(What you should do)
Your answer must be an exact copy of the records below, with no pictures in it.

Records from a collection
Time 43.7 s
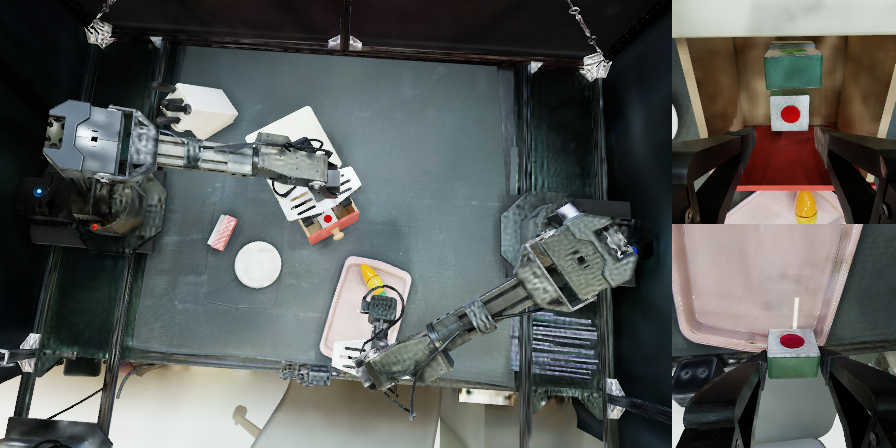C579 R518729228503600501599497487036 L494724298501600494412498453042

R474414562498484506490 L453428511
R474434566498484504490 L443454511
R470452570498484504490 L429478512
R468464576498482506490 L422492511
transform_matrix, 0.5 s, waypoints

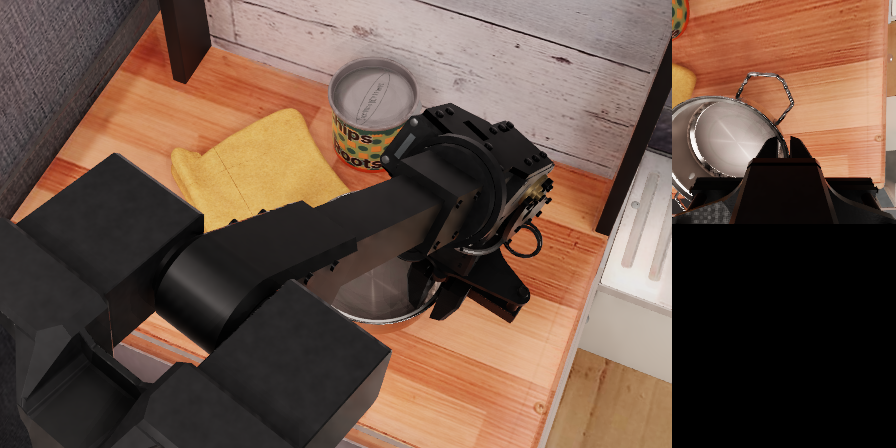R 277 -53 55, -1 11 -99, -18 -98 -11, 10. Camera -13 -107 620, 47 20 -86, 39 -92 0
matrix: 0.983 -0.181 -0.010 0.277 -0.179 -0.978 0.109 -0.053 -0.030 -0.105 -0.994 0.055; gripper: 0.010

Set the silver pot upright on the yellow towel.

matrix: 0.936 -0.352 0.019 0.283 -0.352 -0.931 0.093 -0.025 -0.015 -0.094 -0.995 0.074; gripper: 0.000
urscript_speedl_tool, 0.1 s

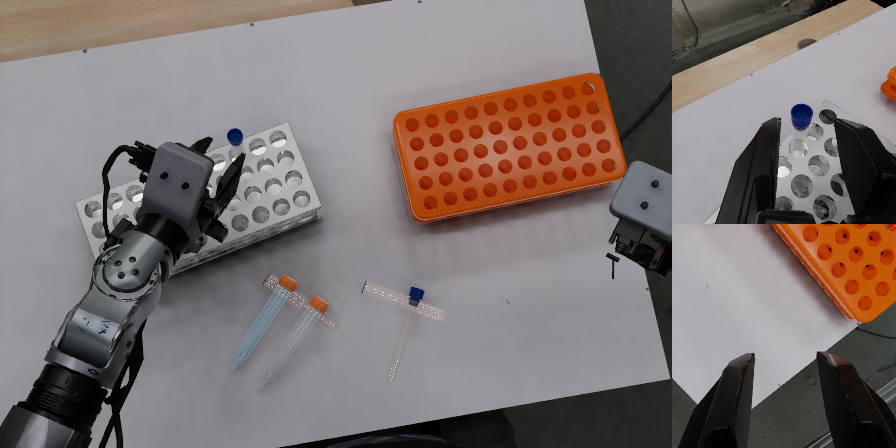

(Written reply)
Time 43.7 s
C579 R518729228503600501599497487036 L494724298501600494412498453042

R474414562498484506490 L453428511
R474434566498484504490 L443454511
R470452570498484504490 L429478512
R468464576498482506490 L422492511
transform_matrix, 0.5 s, waypoints

R 277 -53 55, -1 11 -99, -18 -98 -11, 10. Camera -13 -107 620, 47 20 -86, 39 -92 0
matrix: 0.983 -0.181 -0.010 0.277 -0.179 -0.978 0.109 -0.053 -0.030 -0.105 -0.994 0.055; gripper: 0.010

Set the silver pot upright on the yellow towel.

matrix: 0.936 -0.352 0.019 0.283 -0.352 -0.931 0.093 -0.025 -0.015 -0.094 -0.995 0.074; gripper: 0.000
urscript_speedl_tool, 0.1 s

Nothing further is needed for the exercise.